IEEE Trans Pattern Anal Mach Intell. 2018 Jan;40(1):192-207. doi: 10.1109/TPAMI.2017.2669034. Epub 2017 Feb 14.
Filtering images using a guidance signal, a process called guided or joint image filtering, has been used in various tasks in computer vision and computational photography, particularly for noise reduction and joint upsampling. This uses an additional guidance signal as a structure prior, and transfers the structure of the guidance signal to an input image, restoring noisy or altered image structure. The main drawbacks of such a data-dependent framework are that it does not consider structural differences between guidance and input images, and that it is not robust to outliers. We propose a novel SD (for static/dynamic) filter to address these problems in a unified framework, and jointly leverage structural information from guidance and input images. Guided image filtering is formulated as a nonconvex optimization problem, which is solved by the majorize-minimization algorithm. The proposed algorithm converges quickly while guaranteeing a local minimum. The SD filter effectively controls the underlying image structure at different scales, and can handle a variety of types of data from different sensors. It is robust to outliers and other artifacts such as gradient reversal and global intensity shift, and has good edge-preserving smoothing properties. We demonstrate the flexibility and effectiveness of the proposed SD filter in a variety of applications, including depth upsampling, scale-space filtering, texture removal, flash/non-flash denoising, and RGB/NIR denoising.

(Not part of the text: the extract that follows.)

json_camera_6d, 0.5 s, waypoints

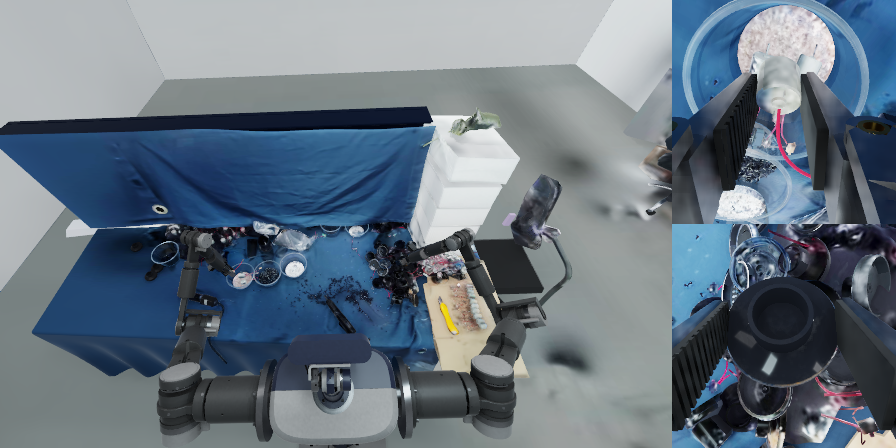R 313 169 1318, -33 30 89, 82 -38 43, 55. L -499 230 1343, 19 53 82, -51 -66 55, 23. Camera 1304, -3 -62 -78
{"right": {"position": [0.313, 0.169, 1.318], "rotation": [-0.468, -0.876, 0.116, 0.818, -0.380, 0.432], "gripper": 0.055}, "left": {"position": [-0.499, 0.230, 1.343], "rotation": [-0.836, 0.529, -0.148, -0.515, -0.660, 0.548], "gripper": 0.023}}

使用指导信号来过滤图像,这是一种称为引导或联合图像滤波的过程,已经在计算机视觉和计算摄影的各种任务中得到了应用,特别是在降噪和联合上采样方面。它使用额外的指导信号作为结构先验,并将指导信号的结构转移到输入图像中,恢复有噪声或改变的图像结构。这种基于数据的框架的主要缺点是它没有考虑指导图像和输入图像之间的结构差异,并且对异常值不稳健。我们提出了一种新颖的 SD(静态/动态)滤波器,以在统一框架中解决这些问题,并联合利用指导图像和输入图像的结构信息。引导图像滤波被公式化为一个非凸优化问题,通过最大化-最小化算法来解决。所提出的算法在保证局部最小值的同时快速收敛。SD 滤波器可以有效地控制不同尺度下的底层图像结构,并可以处理来自不同传感器的各种类型的数据。它对异常值和其他伪影(如梯度反转和全局强度偏移)具有鲁棒性,并且具有良好的边缘保持平滑特性。我们在各种应用中展示了所提出的 SD 滤波器的灵活性和有效性,包括深度上采样、尺度空间滤波、纹理去除、闪光灯/非闪光灯降噪以及 RGB/NIR 降噪。